= Veronica Galvan =

Biologist and Scholar on Aging

Veronica Galvan is a professor and the Donald W. Reynolds Endowed Chair of Aging Research in the Department of Biochemistry and Molecular Biology at the University of Oklahoma Health Sciences Center. Since December 2022, she has served as director of the Oklahoma Nathan Shock Center on Aging. She also serves as co-director of the Center for Geroscience and Healthy Brain Aging at the University of Oklahoma Health Sciences Center.
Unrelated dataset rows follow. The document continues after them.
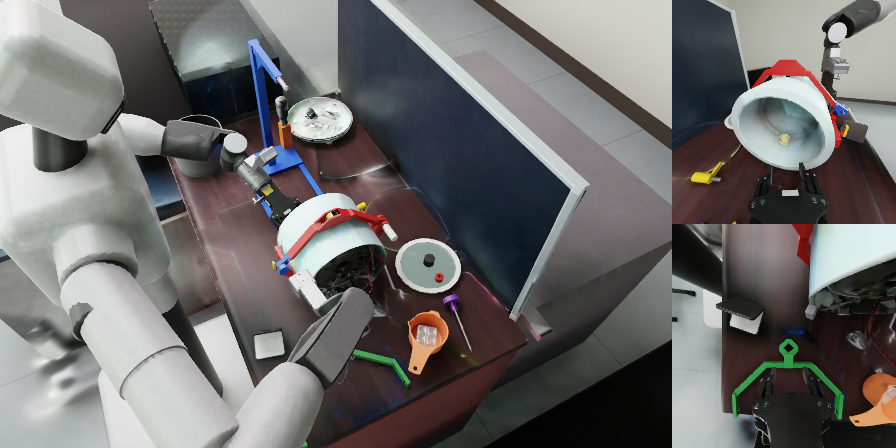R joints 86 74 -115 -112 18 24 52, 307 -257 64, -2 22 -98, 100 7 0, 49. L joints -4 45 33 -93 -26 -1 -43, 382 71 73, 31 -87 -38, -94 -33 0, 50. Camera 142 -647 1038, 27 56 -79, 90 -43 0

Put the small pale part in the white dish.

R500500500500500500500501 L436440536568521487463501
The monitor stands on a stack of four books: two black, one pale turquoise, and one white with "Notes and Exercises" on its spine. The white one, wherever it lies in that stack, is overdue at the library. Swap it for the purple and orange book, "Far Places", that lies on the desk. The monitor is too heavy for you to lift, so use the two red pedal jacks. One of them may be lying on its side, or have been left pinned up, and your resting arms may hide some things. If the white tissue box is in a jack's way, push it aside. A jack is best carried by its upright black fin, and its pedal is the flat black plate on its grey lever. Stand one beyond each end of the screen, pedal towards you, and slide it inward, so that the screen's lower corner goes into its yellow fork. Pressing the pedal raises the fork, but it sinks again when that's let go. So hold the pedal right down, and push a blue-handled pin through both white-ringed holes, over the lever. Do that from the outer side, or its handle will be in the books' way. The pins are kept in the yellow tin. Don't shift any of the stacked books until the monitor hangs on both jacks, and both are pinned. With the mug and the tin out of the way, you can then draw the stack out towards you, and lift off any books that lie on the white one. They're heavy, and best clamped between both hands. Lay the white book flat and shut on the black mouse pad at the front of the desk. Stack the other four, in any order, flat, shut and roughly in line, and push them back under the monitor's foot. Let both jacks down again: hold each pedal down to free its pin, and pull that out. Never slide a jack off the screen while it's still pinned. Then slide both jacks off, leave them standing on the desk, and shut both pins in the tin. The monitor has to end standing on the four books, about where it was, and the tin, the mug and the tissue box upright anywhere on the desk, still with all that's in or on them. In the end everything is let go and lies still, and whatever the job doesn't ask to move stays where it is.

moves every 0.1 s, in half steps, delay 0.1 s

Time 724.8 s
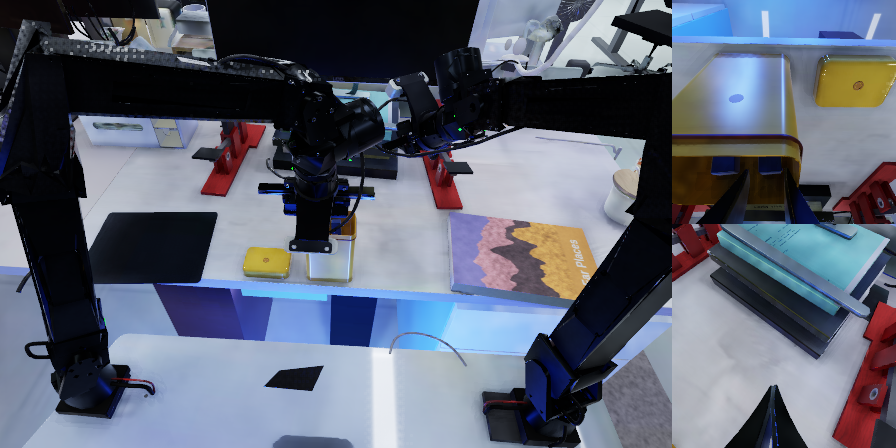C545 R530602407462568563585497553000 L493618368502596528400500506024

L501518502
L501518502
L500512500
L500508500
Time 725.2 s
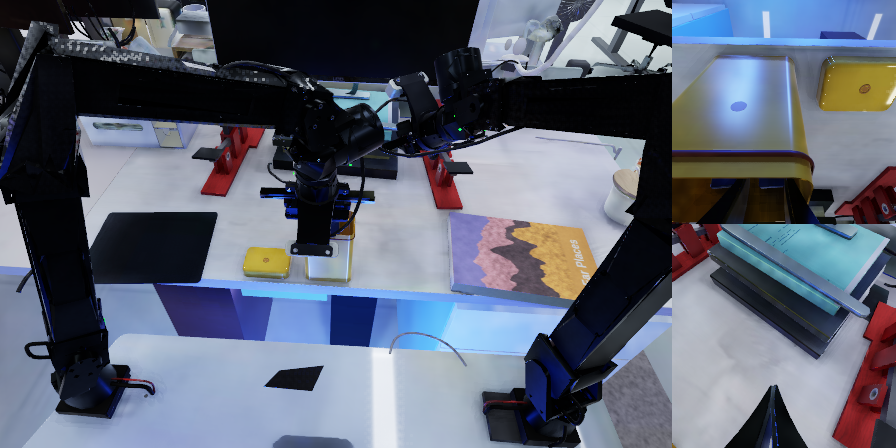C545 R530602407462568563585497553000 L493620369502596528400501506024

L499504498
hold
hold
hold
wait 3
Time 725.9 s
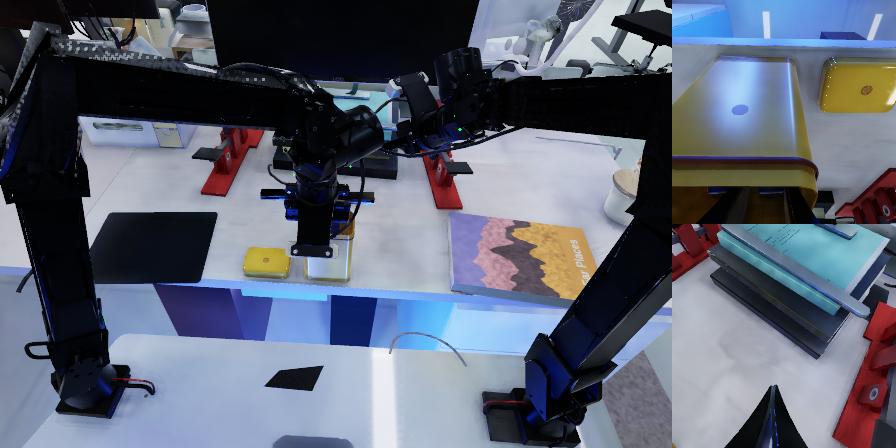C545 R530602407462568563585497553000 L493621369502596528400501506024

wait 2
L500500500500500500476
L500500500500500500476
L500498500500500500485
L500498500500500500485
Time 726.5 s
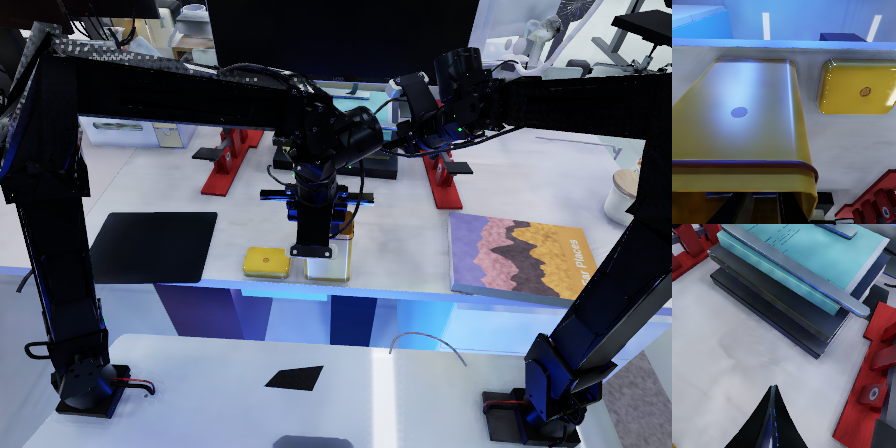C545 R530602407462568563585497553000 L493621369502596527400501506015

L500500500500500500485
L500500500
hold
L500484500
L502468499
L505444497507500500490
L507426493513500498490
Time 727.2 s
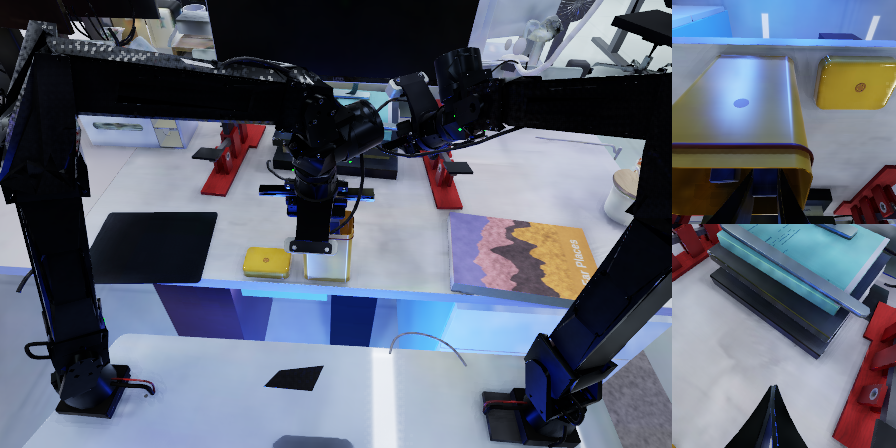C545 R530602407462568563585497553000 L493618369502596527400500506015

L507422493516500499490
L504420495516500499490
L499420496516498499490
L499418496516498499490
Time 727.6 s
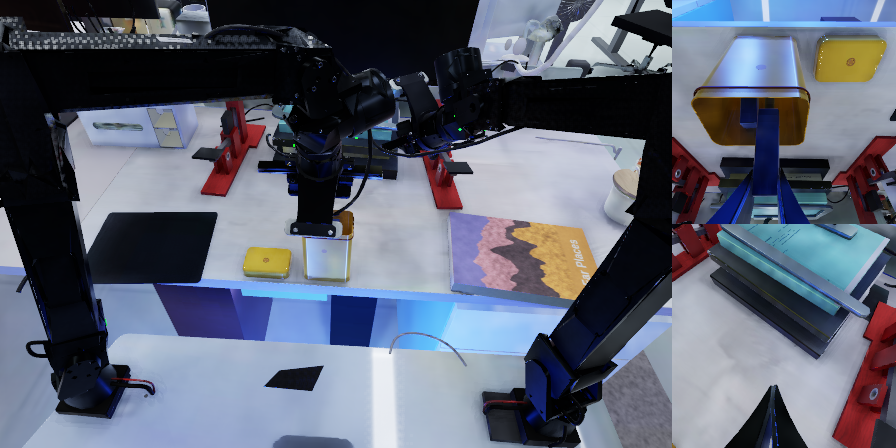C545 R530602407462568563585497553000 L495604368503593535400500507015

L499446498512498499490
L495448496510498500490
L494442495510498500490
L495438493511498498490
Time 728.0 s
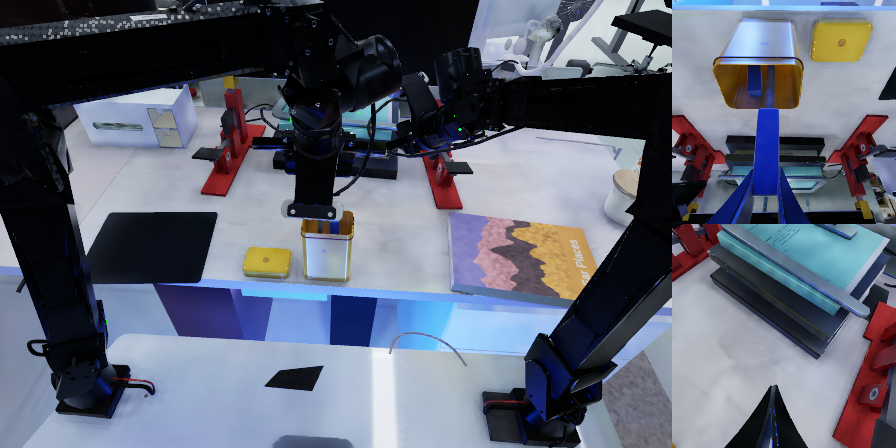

Galvan attended the Center for Advanced Studies in Exact Sciences University, Buenos Aires, Argentina, and received her master's degree in 1994. She then moved to the University of Chicago, where she received her Ph.D. in virology in 1999 under the mentorship of Dr. Bernard Roizman. She then moved to the Buck Institute for Research on Aging, where she completed postdoctoral research in neuroscience under the mentorship of Dr. Dale Bredesen. She joined the faculty of the University of Texas Health Science Center San Antonio in 1999 as an assistant professor, and was promoted to associate professor with tenure in 2016. In 2021 she moved to the University of Oklahoma Health Sciences Center, where she became a full professor.

Galvan is a Fellow of the American Aging Association, the largest scientific society devoted to the study of the biology of aging in the United States of America, and served as its president from 2021 to 2022. Since 2021, she has served as editor in chief of the journal GeroScience.

Galvan's laboratory focuses on the molecular biology of Alzheimer's disease and other tauopathies, with an emphasis on mTOR signaling and rapamycin.